К этому времени «Титан» занимал чуть не половину слабо мерцающего экрана.
Смешно признаваться в своем малодушии, но когда за моей спиной захлопнулась дверь гибернатора, мне захотелось продолжить разговор с Марком, состоявшийся несколько недель назад, перед причаливанием транспортника к «Титану». А теперь уже все. Мосты сожжены. Я мог бы поделиться сожалением с Лингом, моим соседом по гибернатору, но это означало бы потерять лицо. Он лишь удивился бы, почему я не сказал об этом вовремя.
Камеры в гибернаторе двухместные. Мы, не говоря ни слова, улеглись в специальные кресла. Через минуту или две зашли Марк и Мишель, врач.
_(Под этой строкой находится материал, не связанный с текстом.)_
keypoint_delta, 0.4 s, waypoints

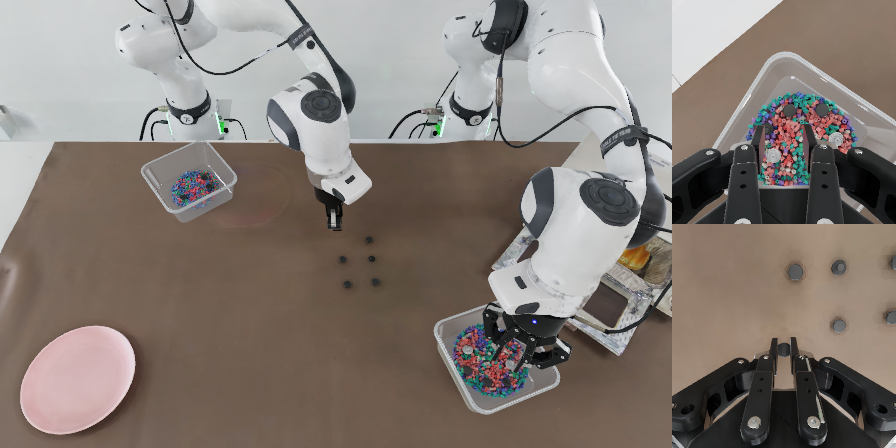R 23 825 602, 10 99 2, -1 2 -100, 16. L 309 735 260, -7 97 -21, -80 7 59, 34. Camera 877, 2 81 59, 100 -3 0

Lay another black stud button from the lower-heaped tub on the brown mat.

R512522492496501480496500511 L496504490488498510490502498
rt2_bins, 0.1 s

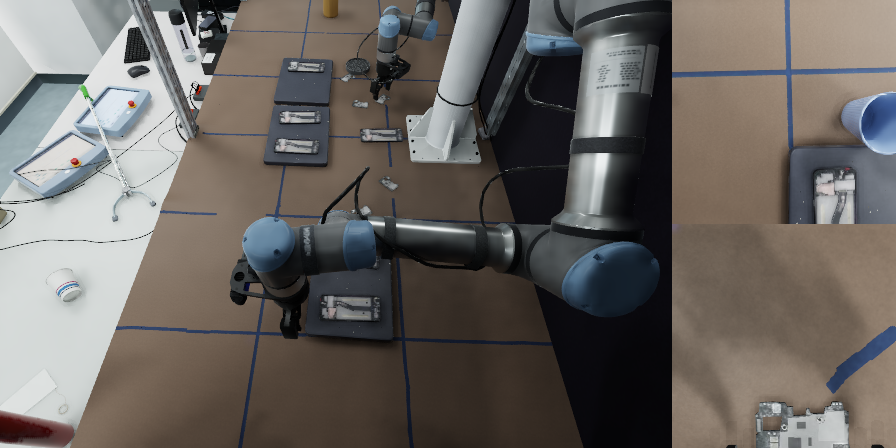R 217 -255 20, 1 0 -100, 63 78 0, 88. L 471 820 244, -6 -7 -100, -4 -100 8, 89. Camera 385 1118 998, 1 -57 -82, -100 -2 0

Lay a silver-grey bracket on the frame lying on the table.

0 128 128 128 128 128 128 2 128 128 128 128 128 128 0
Мишель прикрепил на каждом из нас какие-то пластинки — на руках, на ногах, на голове и груди. Проверил широкий эластичный ремень. У Линга он оказался слишком затянутым. Будет нарушаться кровообращение, сказал Мишель, послабляя застежки. Комок застрял у меня в горле. Чтобы показать, что я спокоен, спросил, как там остальные.
— Кое-кто уже спит, — сказал Мишель, — А те, у кого есть работа, залягут в последнюю очередь… На какой запах настроить сомнифер? Сирень? Жасмин? Роза? Запах луга или леса?
Запах в смесь усыпляющих газов вводился по желанию каждого.
— Мне все равно, — ответил я. Как будто имеет значение, что нюхать в последние минуты бодрствования. Мишель подключил мне запах луга. Хитрецы эти проектировщики!.. Китаец Линг пожелал дышать цветком своей родины — жасмином.
— Полный порядок! — Марк прошелся по камере внимательным взглядом, заглянул в наши глаза. — Приятных вам сновидений!
Люк медленно закрылся за ушедшими, свет не то чтобы погас, а потускнел до сумеречного. Я хотел было пожелать Лингу доброй ночи, но маска, охватившая нос и губы, сделала наше общение проблематичным. Вот и хорошо, подумалось. Я закрыл глаза и окунулся в запахи весеннего луга. Пахло разнотравьем. Выделялся запах одуванчиков. Постепенно улеглось волнение, мысли пошли вразброд. Начал действовать сомнифер. С этой минуты началось бесконечное сладостное парение над временем и пространством.
В углу плота, где лежали собранные нами продукты, послышались возня и чавканье. Плоскоголовые едят ужасно некрасиво, и Ного не исключение. Пока есть пища, они жрут до одурения. Этот тоже: только проснулся — и сразу же набил рот корешками. Меня это злит. Мне неприятно его чавканье. Если он так жрет, что мы будем есть завтра? Послезавтра? Плоскоголовые могут неделями обходиться без еды, я же на такое не способен… Черт, хоть бери да затыкай уши. В досаде вскидываюсь и сажусь спиной к Ного. Но и затылком вижу сидящего на корточках дикаря с набитым ртом перед горкой пальмовых почек и крокодильих яиц. Вижу его невинный взгляд, который он время от времени бросает на меня. Потом слышу, как он встает. Неуверенные шаги. Руки Ного появляются из-за моей спины и кладут мне на колени несколько яиц и пальмовых почек. Я тронут. То ли Ного понял, что я недоволен им, то ли что другое, но дикарь уселся возле меня и заговорил:
— Ного большой, сильный. Ного добрый. Ного надо много есть. Ного умный. Понимает — нельзя есть весь день. Надо есть, когда живот просит: хочу есть.
Улыбаюсь и похлопываю Ного по плечу. Тут ничем не поможешь. Он не понимает, как и все его соплеменники, что еду надо запасать так, чтобы хватило на несколько дней. Образ их жизни таков, что собранное сразу отправляется в рот. Если я начну его приучать к определенному распорядку, он меня не поймет. Решит, что я присвоил пищу и хочу съесть ее сам. В противном случае я должен последовать его примеру: он ест — и я ем, пока не съедим все.
Четыре года живу среди дикарей, а не могу привыкнуть к растительной грубой пище, особенно к различным корням. Ростки молодого бамбука и пальмовые почки в свежем виде даже вкусны, а чуть привяли — не пережуешь. Крокодильи яйца, если они свежи, приятное лакомство. Но нет ничего отвратительней, чем перегретые на солнце и, к тому же, несвежие. Они выворачивают тебя наизнанку, даже если ты голоден. За четыре долгих года я так и не привык к гусеницам и прочей гадости. И все же, встав перед выбором: лопай что есть или умирай с голоду, человек недолго гримасничает.